Los autores, Christopher Achen y Larry Bartels, han revisado los apoyos que recibió una formación de extrema derecha en cada circunscripción y concluyen inequívocamente que los votos «aumentaron en los lugares más afectados […] por la crisis bancaria. Nuestros resultados —añaden— sugieren una importante sinergia […] con consecuencias de largo alcance».
Lo de las «consecuencias de largo alcance» quizás parezca exagerado: Occidente no colapsó tras la caída de Lehman Brothers.
Lo que pasa es que Wolf no se refiere a la Gran Recesión.

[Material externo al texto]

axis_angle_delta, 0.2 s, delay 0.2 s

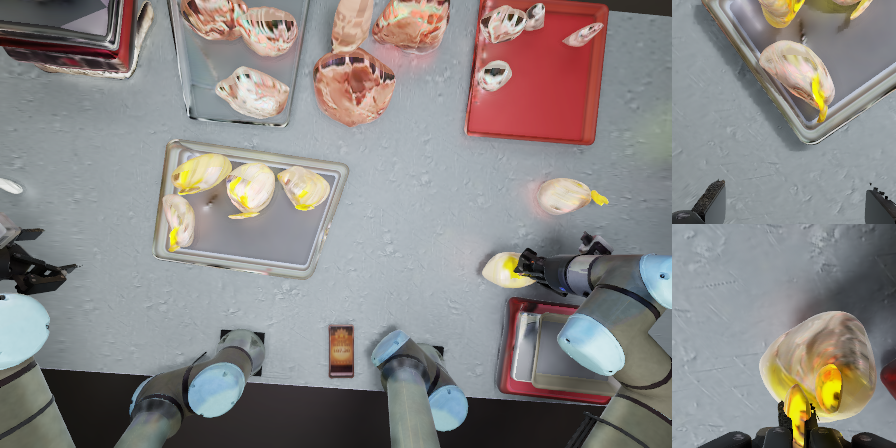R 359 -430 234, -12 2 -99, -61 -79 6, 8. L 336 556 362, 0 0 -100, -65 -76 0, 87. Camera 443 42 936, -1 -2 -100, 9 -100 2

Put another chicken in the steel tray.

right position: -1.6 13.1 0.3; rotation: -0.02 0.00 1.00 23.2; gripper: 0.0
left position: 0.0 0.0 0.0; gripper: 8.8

Habla del ascenso de Hitler y del hundimiento del Danat-Bank en 1931. «En las elecciones federales de 1928 —recuerda Wolf—, los nazis habían obtenido un escaso 2,6 % de los sufragios». Pero en julio de 1932, tras la quiebra del banco alemán, «el porcentaje había alcanzado el 37,3 %. —Y añade agoreramente—: La historia no se repite, pero rima».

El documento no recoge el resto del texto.